C'est qu'ils ont lu Stendhal ces gens-là sûrement et qu'ils savent grâce à lui que plus une histoire est longue, moins elle peut finir bien. Alors ils sprintent vers son raccourcissement, ils interpellent ces culs semblables à ceux de leurs jeunes soeurs et leur parlent d'amour avec d'horribles mots. Naturellement, ils se font repousser et rentrent seuls chez eux ; à part s'ils sont suffisamment rodés par le vin et la nuit et, dans ce cas, ils prennent ce refus pour un "oui" clair à souhait ou joignent leur discours de plusieurs coups au ventre et d'attouchements violents.

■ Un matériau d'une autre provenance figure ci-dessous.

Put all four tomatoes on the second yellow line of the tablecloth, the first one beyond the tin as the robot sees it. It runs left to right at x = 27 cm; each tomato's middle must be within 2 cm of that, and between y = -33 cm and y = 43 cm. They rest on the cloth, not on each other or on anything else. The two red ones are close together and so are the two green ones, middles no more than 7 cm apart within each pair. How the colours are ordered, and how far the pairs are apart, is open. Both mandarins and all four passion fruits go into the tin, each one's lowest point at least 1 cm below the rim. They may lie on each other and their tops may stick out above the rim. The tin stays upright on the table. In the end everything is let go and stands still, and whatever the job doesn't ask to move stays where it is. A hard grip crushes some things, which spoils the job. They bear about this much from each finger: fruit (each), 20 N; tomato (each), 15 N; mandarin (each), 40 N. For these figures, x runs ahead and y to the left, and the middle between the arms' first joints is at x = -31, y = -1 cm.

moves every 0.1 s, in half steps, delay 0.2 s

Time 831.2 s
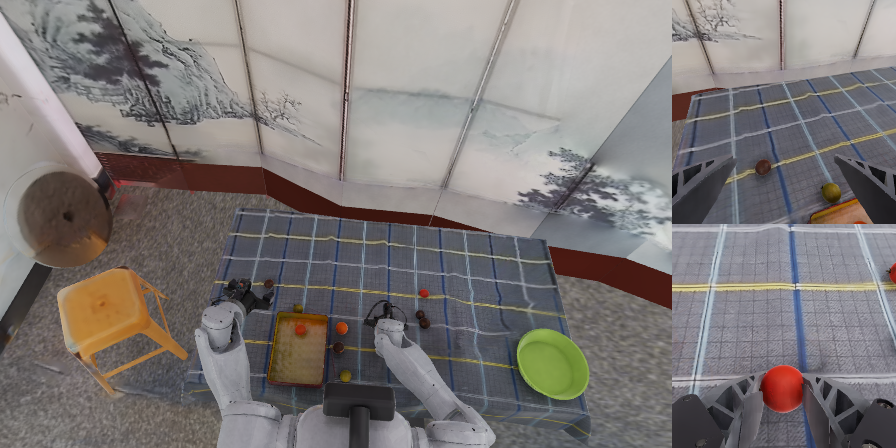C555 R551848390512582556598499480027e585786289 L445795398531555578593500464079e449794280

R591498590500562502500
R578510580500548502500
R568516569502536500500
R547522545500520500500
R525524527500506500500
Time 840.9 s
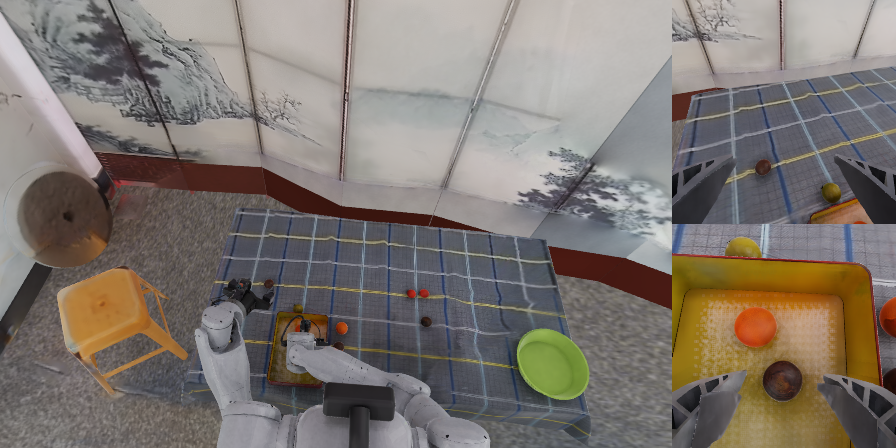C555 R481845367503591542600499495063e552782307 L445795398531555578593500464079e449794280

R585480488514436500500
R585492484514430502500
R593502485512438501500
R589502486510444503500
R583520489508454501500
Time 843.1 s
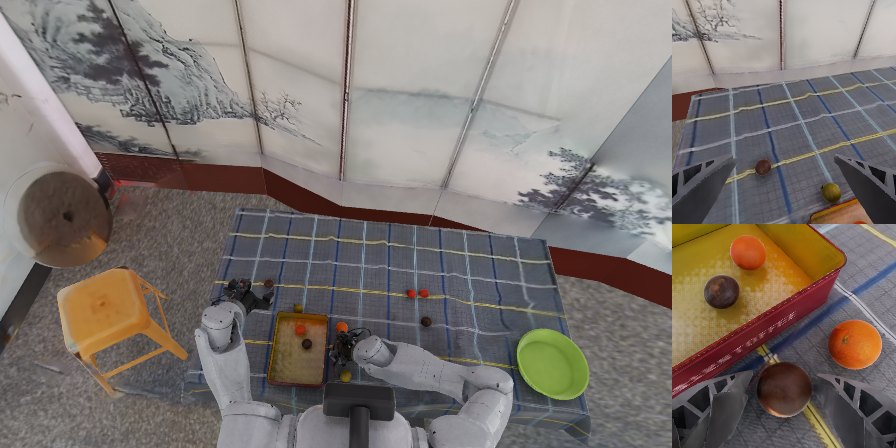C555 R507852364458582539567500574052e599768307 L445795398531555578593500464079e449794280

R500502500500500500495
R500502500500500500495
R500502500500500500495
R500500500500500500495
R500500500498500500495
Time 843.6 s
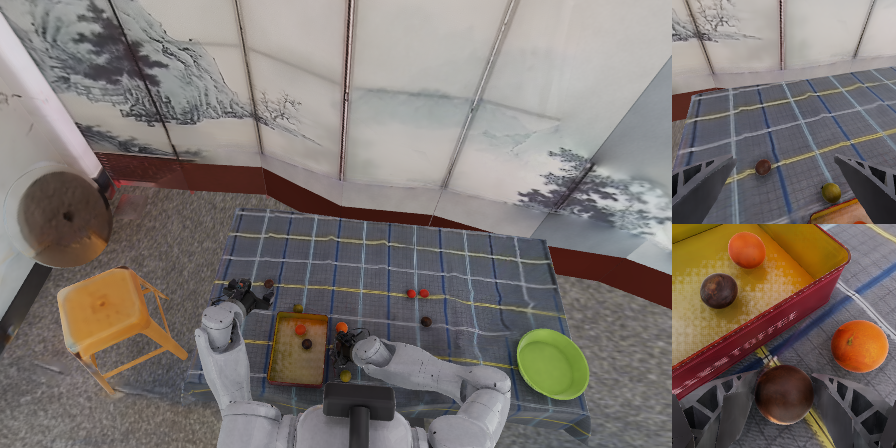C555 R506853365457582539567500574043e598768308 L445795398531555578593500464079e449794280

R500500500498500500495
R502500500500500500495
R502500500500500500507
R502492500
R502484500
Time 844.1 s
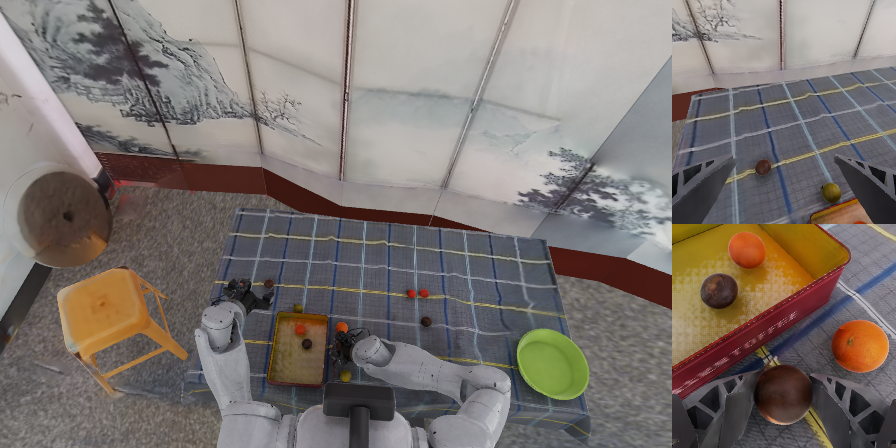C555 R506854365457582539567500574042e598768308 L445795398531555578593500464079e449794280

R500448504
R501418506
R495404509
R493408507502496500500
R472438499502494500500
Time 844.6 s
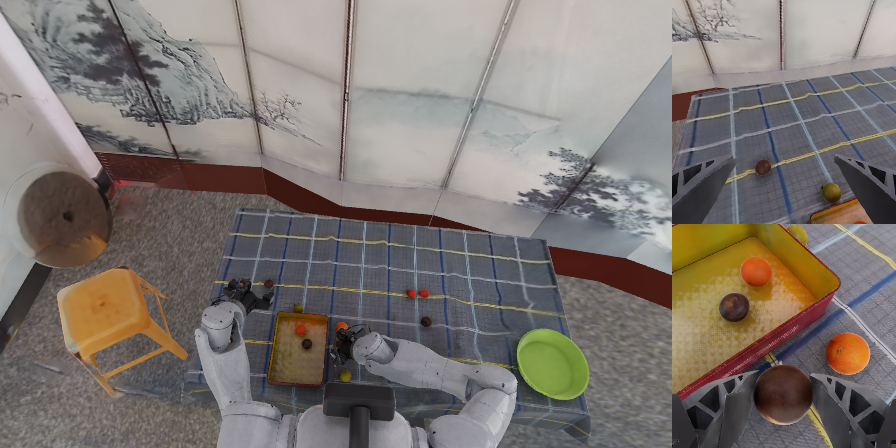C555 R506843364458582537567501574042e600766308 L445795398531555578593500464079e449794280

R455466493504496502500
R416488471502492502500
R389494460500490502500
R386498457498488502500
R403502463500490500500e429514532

Tous ces culs sont pour eux de toutes les façons, sinon pourquoi occuperaient-ils autant tous les espaces publics, toutes les façades d'immeuble et toutes les vitrines ? Ces culs sont leurs cadeaux de Noël dans ce 25 décembre permanent où la pluie chaude a pris le pas sur la neige sereine. Mieux encore, quand ces gens sont trop frêles (ou honnêtes ?) pour obéir à tous leurs voeux barbares, ils vont tout de même raconter après coup aux divers camarades qui partagent leurs verres, que tel ou tel cul fut sublime avec eux. Aussi, que les blondes sont des truies qui s'ignorent et que les fines brunettes, une fois décoincées, sont au moins aussi bonnes qu'un rôti dans le filet.

De fait, ils s'entraînent vers ces lieux fort obscurcis de l'âme où une soirée parfaite consiste à prendre sa voiture, avant d'aller héler, sans ménagement, les passantes obligées de passer dans leur champ de vision.
Généralement, les passantes et leurs culs réussissent à s'enfuir mais quelquefois, on les fait monter de force avant de les violer. Ces filles et ces culs sont à ce moment détruits, puis plongés dans un abysse tellement profond, qu'aucun baiser de mère, qu'aucune psychanalyse, ne peut plus les sauver.

Alors elles se suicident et leurs corps, marqués et désarticulés, atterrissent sur les trottoirs voisins, aux pieds de ces gens-là qui relèvent cette apparition crue d'un : "Quand je te dis que toutes les femmes sont folles."

C'est un Paris comme ça, ma foi, le Paris d'aujourd'hui. C'est un Paris où tous les éventreurs ont comme pignon sur rue et où toutes les femmes ont peur dès qu'elles sont vues.

*

Si seulement...la police ou l'armée pouvaient, plutôt que de chercher à concevoir l'arme la plus létale et silencieuse qui soit, conduire tous ces gens vers des camps d'harcèlement afin de leur apprendre le sens, entier et douloureux, de ce qu'il nomme frustration...

Si seulement ce texte n'était qu'un cauchemar et non un constat simple, réaliste et glaçant.